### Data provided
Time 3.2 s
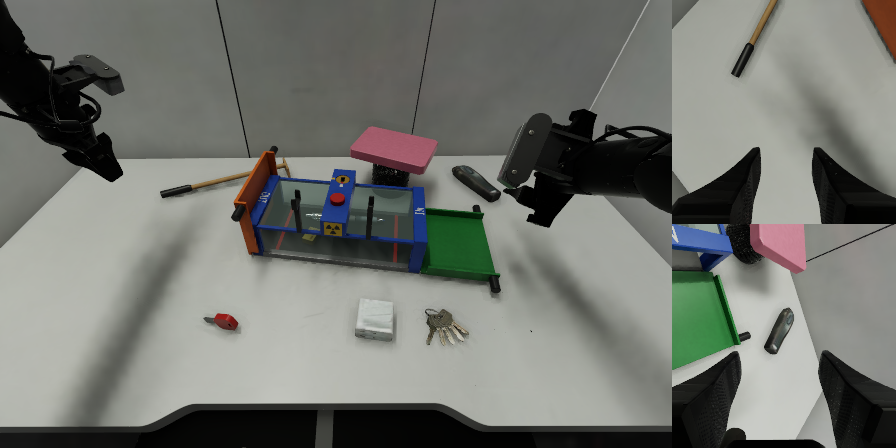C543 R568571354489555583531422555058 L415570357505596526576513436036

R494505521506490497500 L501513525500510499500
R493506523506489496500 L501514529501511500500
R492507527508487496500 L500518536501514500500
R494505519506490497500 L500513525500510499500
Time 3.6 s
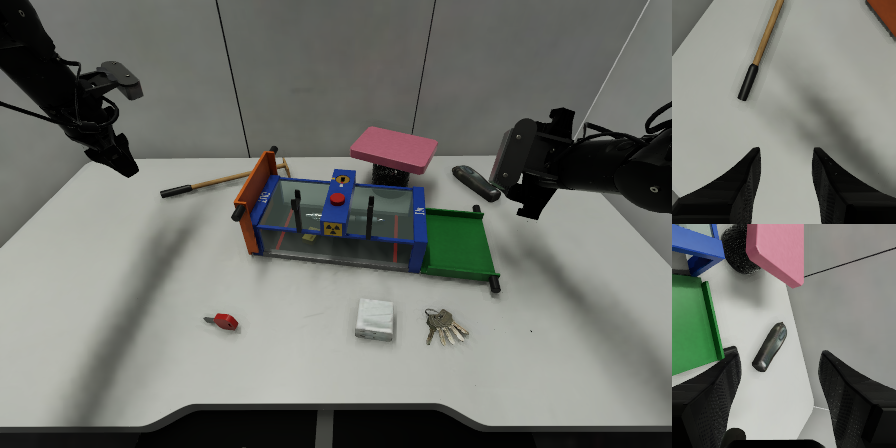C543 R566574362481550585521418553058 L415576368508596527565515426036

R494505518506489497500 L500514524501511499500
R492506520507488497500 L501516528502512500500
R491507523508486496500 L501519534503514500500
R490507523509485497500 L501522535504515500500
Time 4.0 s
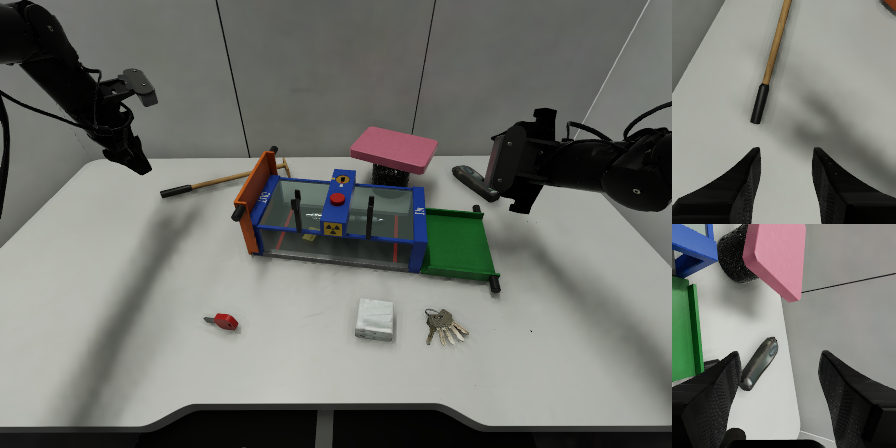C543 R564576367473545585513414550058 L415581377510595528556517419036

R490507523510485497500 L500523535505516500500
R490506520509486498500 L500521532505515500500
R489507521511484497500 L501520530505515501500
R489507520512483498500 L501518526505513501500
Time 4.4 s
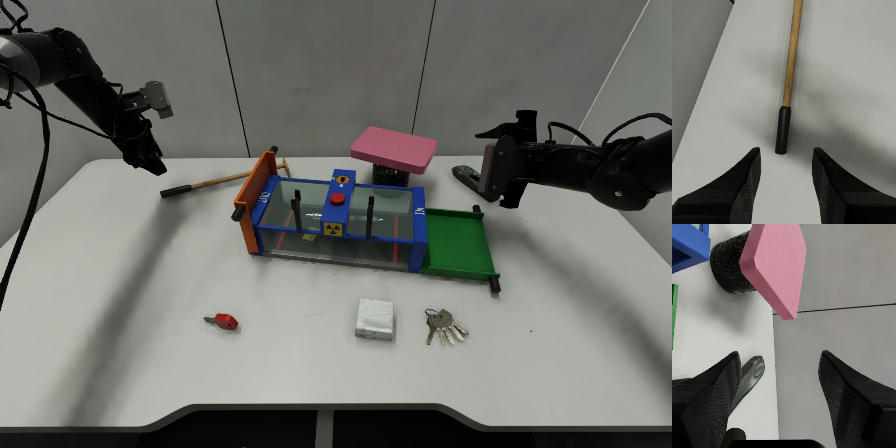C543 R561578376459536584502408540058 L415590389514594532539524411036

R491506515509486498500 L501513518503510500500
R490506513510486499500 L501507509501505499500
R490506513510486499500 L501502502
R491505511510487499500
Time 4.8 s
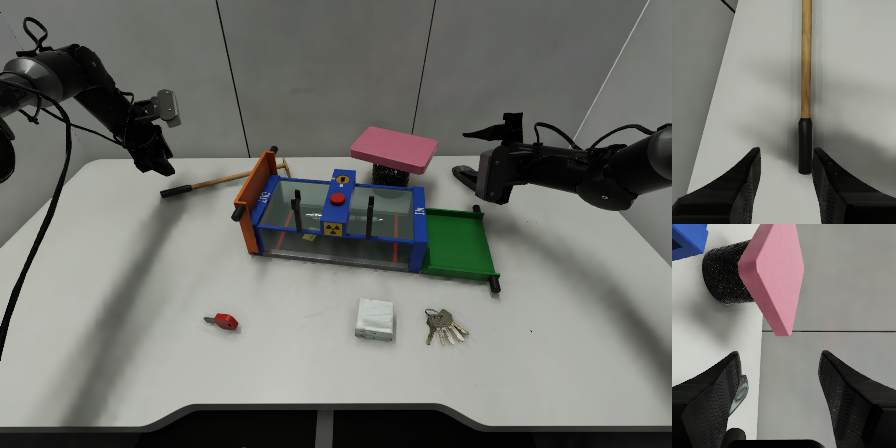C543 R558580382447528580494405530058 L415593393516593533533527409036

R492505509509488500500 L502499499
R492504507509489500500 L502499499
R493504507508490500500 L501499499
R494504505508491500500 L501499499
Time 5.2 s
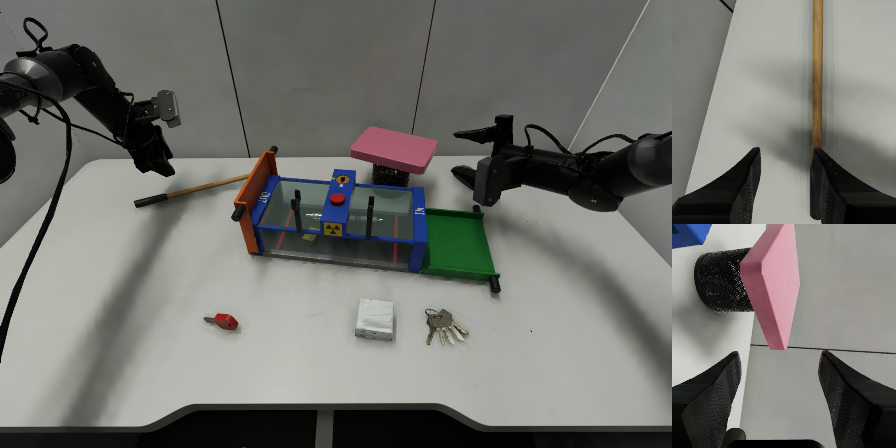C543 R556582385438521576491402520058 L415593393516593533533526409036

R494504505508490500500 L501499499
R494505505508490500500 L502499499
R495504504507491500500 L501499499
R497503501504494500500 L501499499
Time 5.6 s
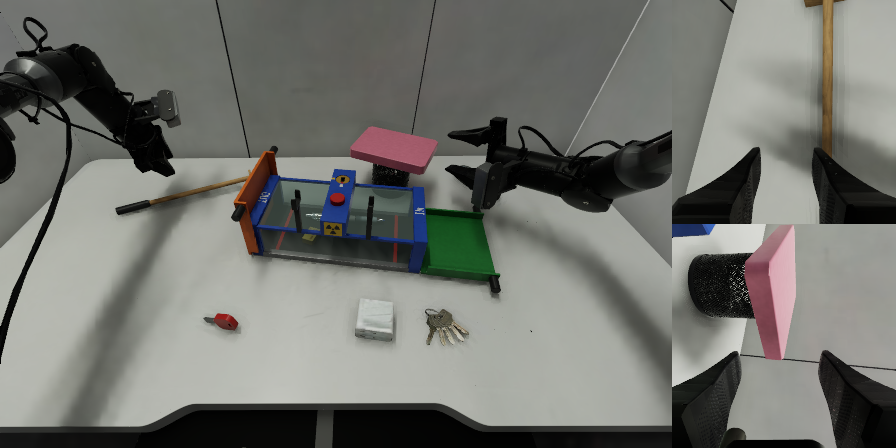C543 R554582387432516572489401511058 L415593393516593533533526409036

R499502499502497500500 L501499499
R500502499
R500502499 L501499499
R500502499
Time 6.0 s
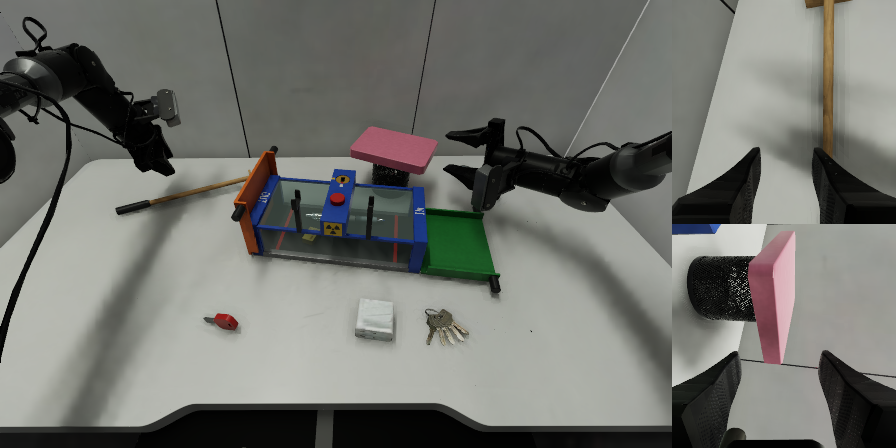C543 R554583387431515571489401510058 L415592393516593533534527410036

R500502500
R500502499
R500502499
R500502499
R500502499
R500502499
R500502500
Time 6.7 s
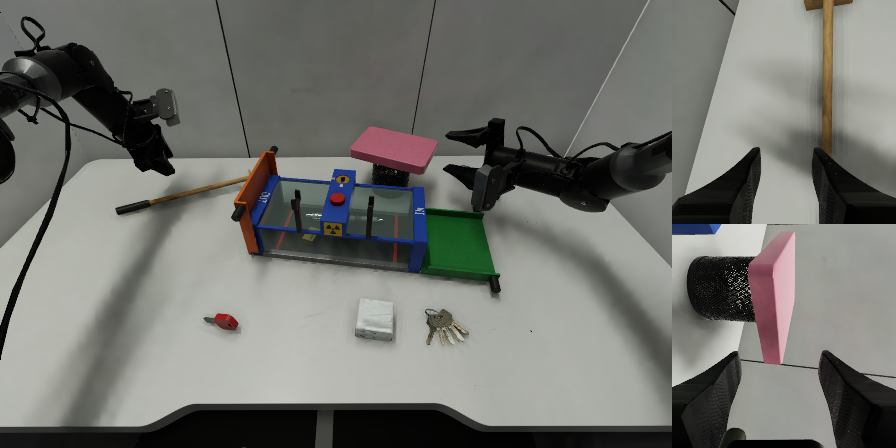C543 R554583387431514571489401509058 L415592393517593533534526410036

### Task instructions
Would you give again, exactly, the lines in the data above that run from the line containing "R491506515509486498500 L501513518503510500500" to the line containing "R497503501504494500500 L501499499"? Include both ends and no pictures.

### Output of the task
R491506515509486498500 L501513518503510500500
R490506513510486499500 L501507509501505499500
R490506513510486499500 L501502502
R491505511510487499500
Time 4.8 s
C543 R558580382447528580494405530058 L415593393516593533533527409036

R492505509509488500500 L502499499
R492504507509489500500 L502499499
R493504507508490500500 L501499499
R494504505508491500500 L501499499
Time 5.2 s
C543 R556582385438521576491402520058 L415593393516593533533526409036

R494504505508490500500 L501499499
R494505505508490500500 L502499499
R495504504507491500500 L501499499
R497503501504494500500 L501499499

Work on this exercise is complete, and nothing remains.